Breast cancer imageRichard Francis's comic novel Taking Apart The Poco Poco begins inside the obsessive mind of a character called Raymond.

Raymond sleeps in his kitchen, spends his first waking moments savouring smells and howls when he finds a chicken on the washing-machine. It's a page or three before the reader realises that Raymond is actually a dog. It's neatly done.

However, this surprise is nothing compared to the stunt the author pulls 150 pages later. Margaret, the novel's central female character, is in hospital to have a lump in her breast examined. She strikes up a conversation with someone she takes to be a waiting husband and is amazed - as we are - to find she's talking to a fellow patient.

A bloke with breast cancer? Most of us find it easier to get our heads around the idea of a talking dog.
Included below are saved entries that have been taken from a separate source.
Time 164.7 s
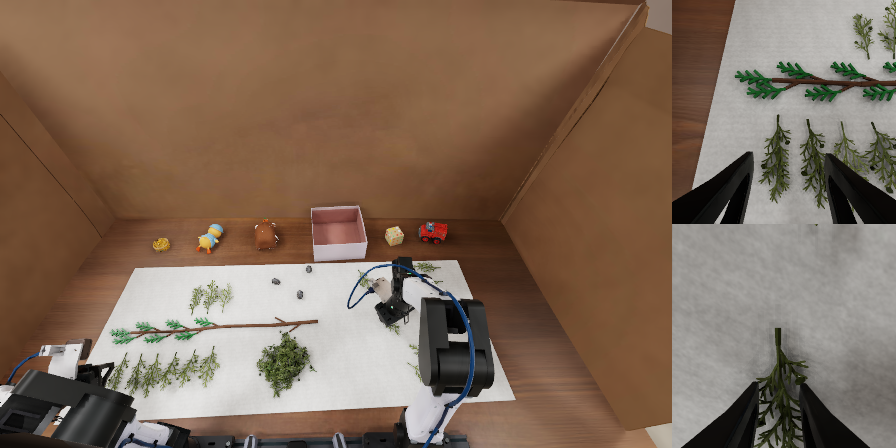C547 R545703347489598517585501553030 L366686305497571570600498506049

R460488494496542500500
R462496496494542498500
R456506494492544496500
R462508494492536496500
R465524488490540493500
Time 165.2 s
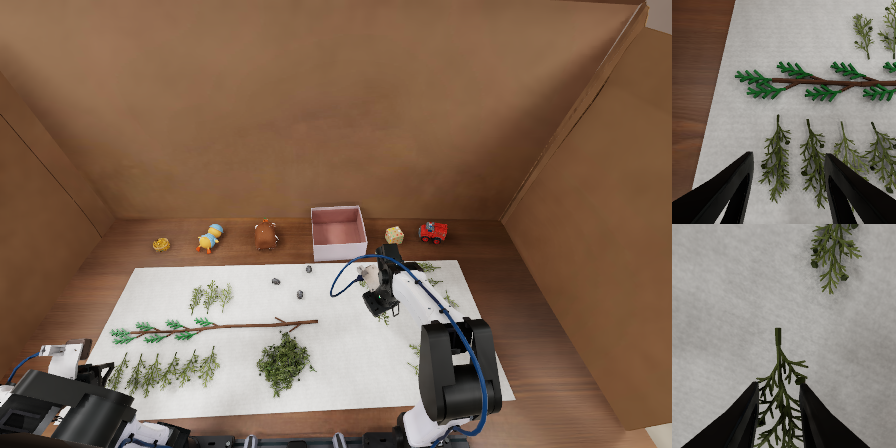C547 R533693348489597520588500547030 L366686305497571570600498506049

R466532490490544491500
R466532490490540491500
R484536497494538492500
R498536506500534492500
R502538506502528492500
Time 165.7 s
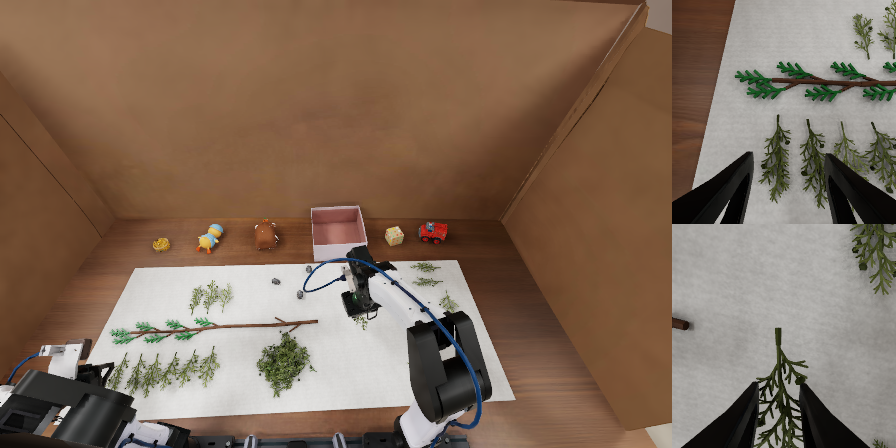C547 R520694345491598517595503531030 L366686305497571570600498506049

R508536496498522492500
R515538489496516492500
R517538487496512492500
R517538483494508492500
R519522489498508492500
Male breast cancer is like open government, British manufacturing or President Bush, words that just don't go together. I mean, you can't call those little things breasts, can you? You can and they do.

Doctors diagnose over 250 men with breast cancer every year. That's a tiny number compared to the thousands of women but for the blokes concerned, each has to deal with a disease he thought he had no chance of ever getting.

Stuart Gilder was one. And the former policeman was honest enough to admit 'I burst into tears the moment the door was closed.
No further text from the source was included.